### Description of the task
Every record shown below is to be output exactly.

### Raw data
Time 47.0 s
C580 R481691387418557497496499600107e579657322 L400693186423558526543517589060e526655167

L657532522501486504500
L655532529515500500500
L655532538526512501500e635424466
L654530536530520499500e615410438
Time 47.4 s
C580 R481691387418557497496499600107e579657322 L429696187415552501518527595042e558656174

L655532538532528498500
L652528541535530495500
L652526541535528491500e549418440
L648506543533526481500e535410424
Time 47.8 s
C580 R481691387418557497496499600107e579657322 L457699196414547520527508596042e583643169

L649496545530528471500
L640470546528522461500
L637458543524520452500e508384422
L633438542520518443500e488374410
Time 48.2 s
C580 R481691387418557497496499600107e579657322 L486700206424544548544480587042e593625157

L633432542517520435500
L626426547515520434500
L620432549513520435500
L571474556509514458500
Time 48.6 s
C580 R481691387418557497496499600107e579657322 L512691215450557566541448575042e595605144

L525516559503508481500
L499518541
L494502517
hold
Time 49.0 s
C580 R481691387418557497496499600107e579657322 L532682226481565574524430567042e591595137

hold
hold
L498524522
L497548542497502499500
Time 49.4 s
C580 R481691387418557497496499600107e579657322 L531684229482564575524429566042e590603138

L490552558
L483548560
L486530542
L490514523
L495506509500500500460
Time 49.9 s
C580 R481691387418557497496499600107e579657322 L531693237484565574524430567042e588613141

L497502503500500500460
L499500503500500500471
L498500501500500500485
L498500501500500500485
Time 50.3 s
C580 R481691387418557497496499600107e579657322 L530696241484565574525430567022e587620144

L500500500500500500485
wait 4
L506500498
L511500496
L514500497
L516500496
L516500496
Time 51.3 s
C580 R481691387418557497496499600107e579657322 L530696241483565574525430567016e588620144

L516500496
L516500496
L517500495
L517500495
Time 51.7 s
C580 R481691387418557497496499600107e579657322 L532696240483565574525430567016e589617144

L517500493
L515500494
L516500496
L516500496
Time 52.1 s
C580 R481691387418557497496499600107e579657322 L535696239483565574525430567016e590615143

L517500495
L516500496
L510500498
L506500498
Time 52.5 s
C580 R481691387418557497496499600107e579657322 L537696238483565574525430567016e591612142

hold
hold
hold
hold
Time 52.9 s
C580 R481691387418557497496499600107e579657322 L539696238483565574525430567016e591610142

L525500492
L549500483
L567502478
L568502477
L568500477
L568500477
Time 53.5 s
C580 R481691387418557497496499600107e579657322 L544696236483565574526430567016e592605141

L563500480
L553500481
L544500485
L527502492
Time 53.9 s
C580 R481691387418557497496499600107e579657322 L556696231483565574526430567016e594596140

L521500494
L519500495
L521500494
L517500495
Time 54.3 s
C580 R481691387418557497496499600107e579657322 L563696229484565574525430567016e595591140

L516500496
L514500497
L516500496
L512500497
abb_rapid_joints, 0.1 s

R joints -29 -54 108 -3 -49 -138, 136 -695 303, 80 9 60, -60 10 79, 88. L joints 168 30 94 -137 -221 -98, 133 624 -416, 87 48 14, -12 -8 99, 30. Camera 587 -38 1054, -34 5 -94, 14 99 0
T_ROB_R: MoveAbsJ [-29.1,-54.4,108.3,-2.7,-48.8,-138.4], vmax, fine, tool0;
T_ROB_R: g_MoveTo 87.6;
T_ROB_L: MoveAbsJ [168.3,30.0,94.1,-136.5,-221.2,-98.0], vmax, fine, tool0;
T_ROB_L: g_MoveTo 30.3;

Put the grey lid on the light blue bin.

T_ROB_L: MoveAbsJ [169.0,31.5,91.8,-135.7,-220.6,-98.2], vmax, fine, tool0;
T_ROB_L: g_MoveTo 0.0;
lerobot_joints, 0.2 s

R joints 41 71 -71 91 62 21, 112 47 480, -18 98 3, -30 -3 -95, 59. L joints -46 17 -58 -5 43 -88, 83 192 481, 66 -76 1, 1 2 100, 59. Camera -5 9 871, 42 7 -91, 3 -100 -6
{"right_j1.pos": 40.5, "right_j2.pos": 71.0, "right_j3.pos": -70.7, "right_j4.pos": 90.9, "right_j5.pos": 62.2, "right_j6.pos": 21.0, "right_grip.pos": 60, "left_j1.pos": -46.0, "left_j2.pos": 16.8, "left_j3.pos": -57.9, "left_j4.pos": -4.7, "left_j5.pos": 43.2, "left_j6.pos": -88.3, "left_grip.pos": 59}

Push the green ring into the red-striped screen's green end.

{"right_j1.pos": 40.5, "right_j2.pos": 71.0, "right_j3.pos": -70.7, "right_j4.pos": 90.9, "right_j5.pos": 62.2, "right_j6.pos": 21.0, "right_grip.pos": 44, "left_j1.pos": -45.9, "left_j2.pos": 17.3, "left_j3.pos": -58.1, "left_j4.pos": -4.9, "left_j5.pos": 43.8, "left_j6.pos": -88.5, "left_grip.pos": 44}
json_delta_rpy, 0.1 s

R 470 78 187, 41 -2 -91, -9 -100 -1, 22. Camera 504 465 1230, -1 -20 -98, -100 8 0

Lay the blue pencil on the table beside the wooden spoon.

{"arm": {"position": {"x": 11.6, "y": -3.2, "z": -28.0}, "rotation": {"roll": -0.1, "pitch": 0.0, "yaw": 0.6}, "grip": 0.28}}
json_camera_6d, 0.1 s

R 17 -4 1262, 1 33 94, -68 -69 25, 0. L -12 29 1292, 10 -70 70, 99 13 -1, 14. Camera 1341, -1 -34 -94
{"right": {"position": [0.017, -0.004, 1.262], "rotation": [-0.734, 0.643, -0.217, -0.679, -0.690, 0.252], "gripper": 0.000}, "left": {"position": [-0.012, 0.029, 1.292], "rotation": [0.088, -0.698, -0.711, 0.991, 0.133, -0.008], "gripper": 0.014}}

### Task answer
Time 47.0 s
C580 R481691387418557497496499600107e579657322 L400693186423558526543517589060e526655167

L657532522501486504500
L655532529515500500500
L655532538526512501500e635424466
L654530536530520499500e615410438
Time 47.4 s
C580 R481691387418557497496499600107e579657322 L429696187415552501518527595042e558656174

L655532538532528498500
L652528541535530495500
L652526541535528491500e549418440
L648506543533526481500e535410424
Time 47.8 s
C580 R481691387418557497496499600107e579657322 L457699196414547520527508596042e583643169

L649496545530528471500
L640470546528522461500
L637458543524520452500e508384422
L633438542520518443500e488374410
Time 48.2 s
C580 R481691387418557497496499600107e579657322 L486700206424544548544480587042e593625157

L633432542517520435500
L626426547515520434500
L620432549513520435500
L571474556509514458500
Time 48.6 s
C580 R481691387418557497496499600107e579657322 L512691215450557566541448575042e595605144

L525516559503508481500
L499518541
L494502517
hold
Time 49.0 s
C580 R481691387418557497496499600107e579657322 L532682226481565574524430567042e591595137

hold
hold
L498524522
L497548542497502499500
Time 49.4 s
C580 R481691387418557497496499600107e579657322 L531684229482564575524429566042e590603138

L490552558
L483548560
L486530542
L490514523
L495506509500500500460
Time 49.9 s
C580 R481691387418557497496499600107e579657322 L531693237484565574524430567042e588613141

L497502503500500500460
L499500503500500500471
L498500501500500500485
L498500501500500500485
Time 50.3 s
C580 R481691387418557497496499600107e579657322 L530696241484565574525430567022e587620144

L500500500500500500485
wait 4
L506500498
L511500496
L514500497
L516500496
L516500496
Time 51.3 s
C580 R481691387418557497496499600107e579657322 L530696241483565574525430567016e588620144

L516500496
L516500496
L517500495
L517500495
Time 51.7 s
C580 R481691387418557497496499600107e579657322 L532696240483565574525430567016e589617144

L517500493
L515500494
L516500496
L516500496
Time 52.1 s
C580 R481691387418557497496499600107e579657322 L535696239483565574525430567016e590615143

L517500495
L516500496
L510500498
L506500498
Time 52.5 s
C580 R481691387418557497496499600107e579657322 L537696238483565574525430567016e591612142

hold
hold
hold
hold
Time 52.9 s
C580 R481691387418557497496499600107e579657322 L539696238483565574525430567016e591610142

L525500492
L549500483
L567502478
L568502477
L568500477
L568500477
Time 53.5 s
C580 R481691387418557497496499600107e579657322 L544696236483565574526430567016e592605141

L563500480
L553500481
L544500485
L527502492
Time 53.9 s
C580 R481691387418557497496499600107e579657322 L556696231483565574526430567016e594596140

L521500494
L519500495
L521500494
L517500495
Time 54.3 s
C580 R481691387418557497496499600107e579657322 L563696229484565574525430567016e595591140

L516500496
L514500497
L516500496
L512500497
abb_rapid_joints, 0.1 s

R joints -29 -54 108 -3 -49 -138, 136 -695 303, 80 9 60, -60 10 79, 88. L joints 168 30 94 -137 -221 -98, 133 624 -416, 87 48 14, -12 -8 99, 30. Camera 587 -38 1054, -34 5 -94, 14 99 0
T_ROB_R: MoveAbsJ [-29.1,-54.4,108.3,-2.7,-48.8,-138.4], vmax, fine, tool0;
T_ROB_R: g_MoveTo 87.6;
T_ROB_L: MoveAbsJ [168.3,30.0,94.1,-136.5,-221.2,-98.0], vmax, fine, tool0;
T_ROB_L: g_MoveTo 30.3;

Put the grey lid on the light blue bin.

T_ROB_L: MoveAbsJ [169.0,31.5,91.8,-135.7,-220.6,-98.2], vmax, fine, tool0;
T_ROB_L: g_MoveTo 0.0;
lerobot_joints, 0.2 s

R joints 41 71 -71 91 62 21, 112 47 480, -18 98 3, -30 -3 -95, 59. L joints -46 17 -58 -5 43 -88, 83 192 481, 66 -76 1, 1 2 100, 59. Camera -5 9 871, 42 7 -91, 3 -100 -6
{"right_j1.pos": 40.5, "right_j2.pos": 71.0, "right_j3.pos": -70.7, "right_j4.pos": 90.9, "right_j5.pos": 62.2, "right_j6.pos": 21.0, "right_grip.pos": 60, "left_j1.pos": -46.0, "left_j2.pos": 16.8, "left_j3.pos": -57.9, "left_j4.pos": -4.7, "left_j5.pos": 43.2, "left_j6.pos": -88.3, "left_grip.pos": 59}

Push the green ring into the red-striped screen's green end.

{"right_j1.pos": 40.5, "right_j2.pos": 71.0, "right_j3.pos": -70.7, "right_j4.pos": 90.9, "right_j5.pos": 62.2, "right_j6.pos": 21.0, "right_grip.pos": 44, "left_j1.pos": -45.9, "left_j2.pos": 17.3, "left_j3.pos": -58.1, "left_j4.pos": -4.9, "left_j5.pos": 43.8, "left_j6.pos": -88.5, "left_grip.pos": 44}
json_delta_rpy, 0.1 s

R 470 78 187, 41 -2 -91, -9 -100 -1, 22. Camera 504 465 1230, -1 -20 -98, -100 8 0

Lay the blue pencil on the table beside the wooden spoon.

{"arm": {"position": {"x": 11.6, "y": -3.2, "z": -28.0}, "rotation": {"roll": -0.1, "pitch": 0.0, "yaw": 0.6}, "grip": 0.28}}
json_camera_6d, 0.1 s

R 17 -4 1262, 1 33 94, -68 -69 25, 0. L -12 29 1292, 10 -70 70, 99 13 -1, 14. Camera 1341, -1 -34 -94
{"right": {"position": [0.017, -0.004, 1.262], "rotation": [-0.734, 0.643, -0.217, -0.679, -0.690, 0.252], "gripper": 0.000}, "left": {"position": [-0.012, 0.029, 1.292], "rotation": [0.088, -0.698, -0.711, 0.991, 0.133, -0.008], "gripper": 0.014}}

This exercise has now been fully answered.